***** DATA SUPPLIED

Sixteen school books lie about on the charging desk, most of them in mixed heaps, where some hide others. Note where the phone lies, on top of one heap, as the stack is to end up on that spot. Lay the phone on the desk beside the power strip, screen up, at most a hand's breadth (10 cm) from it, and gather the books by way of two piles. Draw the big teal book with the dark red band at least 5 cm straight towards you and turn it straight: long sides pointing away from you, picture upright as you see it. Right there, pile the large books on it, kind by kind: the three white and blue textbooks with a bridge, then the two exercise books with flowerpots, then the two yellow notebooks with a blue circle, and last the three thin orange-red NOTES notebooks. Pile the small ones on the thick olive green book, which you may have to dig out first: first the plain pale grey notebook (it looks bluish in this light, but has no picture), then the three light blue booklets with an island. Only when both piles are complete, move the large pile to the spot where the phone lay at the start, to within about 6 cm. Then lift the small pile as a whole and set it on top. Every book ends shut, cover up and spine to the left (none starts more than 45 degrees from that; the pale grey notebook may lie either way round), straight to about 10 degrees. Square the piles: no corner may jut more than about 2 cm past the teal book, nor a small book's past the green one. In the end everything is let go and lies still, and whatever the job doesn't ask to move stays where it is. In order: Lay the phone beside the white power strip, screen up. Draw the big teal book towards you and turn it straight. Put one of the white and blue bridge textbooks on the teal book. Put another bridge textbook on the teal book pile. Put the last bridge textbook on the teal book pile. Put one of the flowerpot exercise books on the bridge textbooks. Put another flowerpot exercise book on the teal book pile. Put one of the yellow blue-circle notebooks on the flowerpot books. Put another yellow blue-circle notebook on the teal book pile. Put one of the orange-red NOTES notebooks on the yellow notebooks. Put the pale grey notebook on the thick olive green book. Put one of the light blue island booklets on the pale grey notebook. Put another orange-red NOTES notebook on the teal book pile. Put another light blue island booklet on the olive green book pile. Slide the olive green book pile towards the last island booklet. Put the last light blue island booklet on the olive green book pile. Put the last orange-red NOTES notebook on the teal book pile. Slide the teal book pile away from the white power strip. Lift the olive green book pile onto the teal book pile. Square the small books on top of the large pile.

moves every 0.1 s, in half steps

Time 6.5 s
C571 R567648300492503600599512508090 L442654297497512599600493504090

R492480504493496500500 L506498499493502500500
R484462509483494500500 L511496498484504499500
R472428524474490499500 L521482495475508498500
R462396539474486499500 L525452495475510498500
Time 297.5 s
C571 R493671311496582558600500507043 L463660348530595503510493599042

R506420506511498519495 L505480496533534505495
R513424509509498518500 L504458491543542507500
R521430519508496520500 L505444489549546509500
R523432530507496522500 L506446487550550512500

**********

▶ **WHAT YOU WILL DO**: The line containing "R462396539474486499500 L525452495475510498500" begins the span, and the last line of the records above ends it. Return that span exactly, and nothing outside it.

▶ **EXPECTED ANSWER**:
R462396539474486499500 L525452495475510498500
Time 297.5 s
C571 R493671311496582558600500507043 L463660348530595503510493599042

R506420506511498519495 L505480496533534505495
R513424509509498518500 L504458491543542507500
R521430519508496520500 L505444489549546509500
R523432530507496522500 L506446487550550512500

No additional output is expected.